Электричество, вспыхнув в лампах, осветило углы и предметы, на которые я
смотрел несколько дней назад. Я заметил, что прибрано и подметено плохо;
видимо, еще не улеглось потрясение, вызванное катастрофой.
На
корабле остались Гораций, повар, агент, выжидающий случая проследить ходы контрабандной
торговли, и один матрос; все остальные были арестованы или получили расчет из
денег, найденных при Гезе. Я не особо вникал в это, так как смотрел на Биче,
стараясь уловить ее чувства.
Она еще
не садилась. Пока Ботвель разговаривал с поваром и агентом, Биче обошла салон,
рассматривая обстановку с таким вниманием, как если бы первый раз была здесь.

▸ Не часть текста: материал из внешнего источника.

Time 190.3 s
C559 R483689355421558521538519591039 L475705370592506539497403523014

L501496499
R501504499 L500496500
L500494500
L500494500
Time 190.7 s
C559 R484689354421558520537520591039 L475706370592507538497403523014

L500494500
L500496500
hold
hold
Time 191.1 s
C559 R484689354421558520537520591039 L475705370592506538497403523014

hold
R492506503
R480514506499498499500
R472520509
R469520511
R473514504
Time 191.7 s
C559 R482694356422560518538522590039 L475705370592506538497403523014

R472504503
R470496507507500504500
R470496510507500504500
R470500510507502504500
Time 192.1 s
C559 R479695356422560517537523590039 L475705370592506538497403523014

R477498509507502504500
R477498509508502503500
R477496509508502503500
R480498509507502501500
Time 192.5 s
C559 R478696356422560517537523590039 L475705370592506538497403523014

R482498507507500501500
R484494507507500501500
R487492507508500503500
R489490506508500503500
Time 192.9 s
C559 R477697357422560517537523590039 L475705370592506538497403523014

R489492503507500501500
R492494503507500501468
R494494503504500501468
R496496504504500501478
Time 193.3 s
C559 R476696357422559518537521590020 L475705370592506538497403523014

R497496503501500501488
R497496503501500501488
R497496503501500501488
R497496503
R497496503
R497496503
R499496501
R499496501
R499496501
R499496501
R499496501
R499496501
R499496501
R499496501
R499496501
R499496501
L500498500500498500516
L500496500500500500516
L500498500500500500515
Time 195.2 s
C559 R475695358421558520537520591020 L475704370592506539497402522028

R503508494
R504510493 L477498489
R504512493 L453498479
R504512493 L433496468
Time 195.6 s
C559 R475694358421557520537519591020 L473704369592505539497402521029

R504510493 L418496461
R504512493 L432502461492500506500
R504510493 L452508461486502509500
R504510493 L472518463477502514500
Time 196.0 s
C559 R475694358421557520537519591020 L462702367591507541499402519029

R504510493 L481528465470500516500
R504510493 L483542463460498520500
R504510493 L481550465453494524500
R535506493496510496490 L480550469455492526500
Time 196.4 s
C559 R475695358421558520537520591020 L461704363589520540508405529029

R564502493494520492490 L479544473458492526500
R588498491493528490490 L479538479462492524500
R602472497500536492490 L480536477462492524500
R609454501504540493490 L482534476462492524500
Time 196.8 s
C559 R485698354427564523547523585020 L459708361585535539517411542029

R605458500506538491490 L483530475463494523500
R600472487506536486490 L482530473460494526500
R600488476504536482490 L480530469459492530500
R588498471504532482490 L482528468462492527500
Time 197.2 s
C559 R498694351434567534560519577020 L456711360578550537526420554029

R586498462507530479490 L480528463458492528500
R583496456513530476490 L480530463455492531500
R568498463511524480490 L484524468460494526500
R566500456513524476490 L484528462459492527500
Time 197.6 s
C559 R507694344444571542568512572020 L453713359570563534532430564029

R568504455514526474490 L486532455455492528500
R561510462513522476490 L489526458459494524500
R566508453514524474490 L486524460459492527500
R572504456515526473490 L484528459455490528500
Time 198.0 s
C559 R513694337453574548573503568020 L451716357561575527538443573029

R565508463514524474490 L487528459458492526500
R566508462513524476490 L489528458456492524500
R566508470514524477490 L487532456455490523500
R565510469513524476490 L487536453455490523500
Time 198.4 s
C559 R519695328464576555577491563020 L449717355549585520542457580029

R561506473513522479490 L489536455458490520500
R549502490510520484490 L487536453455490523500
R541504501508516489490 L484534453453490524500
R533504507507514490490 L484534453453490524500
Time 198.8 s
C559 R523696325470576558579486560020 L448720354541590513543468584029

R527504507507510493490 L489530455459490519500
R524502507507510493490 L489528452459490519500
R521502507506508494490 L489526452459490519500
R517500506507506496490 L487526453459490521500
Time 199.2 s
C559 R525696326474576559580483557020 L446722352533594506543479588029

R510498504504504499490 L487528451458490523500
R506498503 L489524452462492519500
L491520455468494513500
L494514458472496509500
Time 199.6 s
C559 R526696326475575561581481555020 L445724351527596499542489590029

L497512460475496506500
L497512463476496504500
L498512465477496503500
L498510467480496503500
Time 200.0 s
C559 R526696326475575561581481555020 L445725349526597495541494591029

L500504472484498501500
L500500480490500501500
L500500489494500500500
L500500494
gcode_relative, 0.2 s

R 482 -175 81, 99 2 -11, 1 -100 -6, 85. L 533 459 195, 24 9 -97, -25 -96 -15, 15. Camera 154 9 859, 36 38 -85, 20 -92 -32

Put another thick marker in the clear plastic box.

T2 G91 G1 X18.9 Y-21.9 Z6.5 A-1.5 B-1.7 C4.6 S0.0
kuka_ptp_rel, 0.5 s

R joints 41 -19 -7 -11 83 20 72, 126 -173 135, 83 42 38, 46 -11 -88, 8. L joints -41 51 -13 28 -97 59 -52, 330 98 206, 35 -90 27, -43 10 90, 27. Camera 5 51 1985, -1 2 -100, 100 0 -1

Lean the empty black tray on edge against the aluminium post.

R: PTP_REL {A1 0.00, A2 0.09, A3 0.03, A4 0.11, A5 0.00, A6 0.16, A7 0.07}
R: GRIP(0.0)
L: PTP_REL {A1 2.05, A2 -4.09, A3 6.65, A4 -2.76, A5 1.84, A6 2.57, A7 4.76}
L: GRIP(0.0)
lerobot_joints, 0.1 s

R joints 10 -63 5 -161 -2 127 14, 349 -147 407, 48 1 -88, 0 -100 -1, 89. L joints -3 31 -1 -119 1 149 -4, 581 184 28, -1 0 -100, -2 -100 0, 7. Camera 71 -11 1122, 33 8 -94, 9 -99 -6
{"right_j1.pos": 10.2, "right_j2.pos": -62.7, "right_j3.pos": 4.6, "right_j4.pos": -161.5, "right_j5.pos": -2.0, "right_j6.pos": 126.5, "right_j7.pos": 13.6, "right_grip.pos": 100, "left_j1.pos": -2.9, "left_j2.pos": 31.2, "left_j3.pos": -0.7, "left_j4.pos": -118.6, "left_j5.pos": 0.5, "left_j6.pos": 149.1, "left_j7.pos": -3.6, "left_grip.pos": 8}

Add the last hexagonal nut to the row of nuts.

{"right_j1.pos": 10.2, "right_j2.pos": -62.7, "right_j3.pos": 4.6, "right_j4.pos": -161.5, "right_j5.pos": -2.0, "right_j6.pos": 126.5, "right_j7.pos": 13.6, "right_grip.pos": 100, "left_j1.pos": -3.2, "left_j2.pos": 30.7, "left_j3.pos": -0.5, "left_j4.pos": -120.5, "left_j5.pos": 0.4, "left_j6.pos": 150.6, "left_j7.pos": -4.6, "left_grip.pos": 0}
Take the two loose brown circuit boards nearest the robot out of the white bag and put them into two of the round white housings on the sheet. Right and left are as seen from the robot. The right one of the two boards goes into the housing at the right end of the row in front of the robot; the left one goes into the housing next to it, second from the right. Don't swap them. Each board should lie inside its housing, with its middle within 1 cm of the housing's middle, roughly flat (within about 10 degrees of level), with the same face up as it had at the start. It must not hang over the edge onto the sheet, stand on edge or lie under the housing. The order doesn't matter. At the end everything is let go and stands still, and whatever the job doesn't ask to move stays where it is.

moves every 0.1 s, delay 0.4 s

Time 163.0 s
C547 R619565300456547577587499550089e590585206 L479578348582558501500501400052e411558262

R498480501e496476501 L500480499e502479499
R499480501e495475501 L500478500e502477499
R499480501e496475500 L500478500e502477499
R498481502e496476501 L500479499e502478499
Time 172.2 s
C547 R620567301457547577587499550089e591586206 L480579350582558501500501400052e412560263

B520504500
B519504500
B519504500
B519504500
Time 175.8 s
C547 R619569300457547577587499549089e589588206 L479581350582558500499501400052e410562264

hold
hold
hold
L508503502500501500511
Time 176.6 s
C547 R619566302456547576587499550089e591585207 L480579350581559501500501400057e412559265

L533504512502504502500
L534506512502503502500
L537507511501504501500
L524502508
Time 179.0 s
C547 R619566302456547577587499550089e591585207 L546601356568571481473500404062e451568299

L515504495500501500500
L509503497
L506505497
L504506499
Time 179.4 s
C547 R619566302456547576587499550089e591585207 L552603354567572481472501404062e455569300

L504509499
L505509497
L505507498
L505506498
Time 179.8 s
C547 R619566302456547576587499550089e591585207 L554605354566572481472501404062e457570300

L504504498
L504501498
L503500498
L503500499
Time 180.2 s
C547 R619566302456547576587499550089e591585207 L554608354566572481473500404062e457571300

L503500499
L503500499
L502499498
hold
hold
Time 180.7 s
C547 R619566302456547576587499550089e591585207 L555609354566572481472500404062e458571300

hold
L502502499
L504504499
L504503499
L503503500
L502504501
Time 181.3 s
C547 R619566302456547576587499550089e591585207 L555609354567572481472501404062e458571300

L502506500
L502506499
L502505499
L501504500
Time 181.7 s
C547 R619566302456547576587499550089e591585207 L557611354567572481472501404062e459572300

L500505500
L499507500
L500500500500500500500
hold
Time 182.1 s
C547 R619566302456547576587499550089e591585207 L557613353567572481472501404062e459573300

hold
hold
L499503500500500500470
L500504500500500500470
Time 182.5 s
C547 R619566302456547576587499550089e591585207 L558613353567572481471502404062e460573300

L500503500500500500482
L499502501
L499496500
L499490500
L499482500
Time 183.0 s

Однажды ее взгляд расширился и затих, и, проследив его направление, я увидел,
что она смотрит на сломанную женскую гребенку, лежавшую на буфете.
– Ну,
так расскажите еще, – сказала Биче, видя, как я внимателен к этому ее
взгляду на предмет незначительный и красноречивый. – Где вы помещались?
Где была ваша каюта? Не первая ли от трапа? Да? Тогда пройдемте в нее.
Открыв
дверь в эту каюту, я объяснил Биче положение действовавших лиц и как я попался,
обманутый мнимым раскаянием Геза.
– Начинаю
представлять, – сказала Биче. – Очень все это печально. Очень
грустно! Но я не намереваюсь долго быть здесь. Взойдемте наверх.
– То
чувство не проходит?
– Нет.
Я хожу, как по чужому дому, случайно оказавшемуся похожим. Разве не образовался
привкус, невидимый след, с которым я так долго еще должна иметь дело внутри
себя? О, я так хотела бы, чтобы этого ничего не было!
– Вы
оскорблены?
– Да,
это настоящее слово. Я оскорблена. Итак, взойдемте наверх.
Мы
вышли. Я ждал, куда она поведет меня, с волнением – и не ошибся: Биче
остановилась у трапа.
– Вот
отсюда, – сказала она, показывая рукой вниз, за борт. – И – один! Я,
кажется, никогда не почувствую, не представлю со всей силой переживания, как
это могло быть. Один!
– Как
– один?! – сказал я, забывшись. Вдруг вся кровь хлынула к сердцу. Я
вспомнил, что сказала мне Фрези Грант. Но было уже поздно. Биче смотрела на
меня с тягостным, суровым неудовольствием. Момент молчания предал меня. Я не
сумел ни поправиться, ни твердостью взгляда отвести тайную мысль Биче, и это
передалось ей.
– Гарвей, –
сказала она с нежной, и прямой силой, впервые зазвучавшей в ее веселом, беспечном
голосе, – Гарвей, скажите мне правду!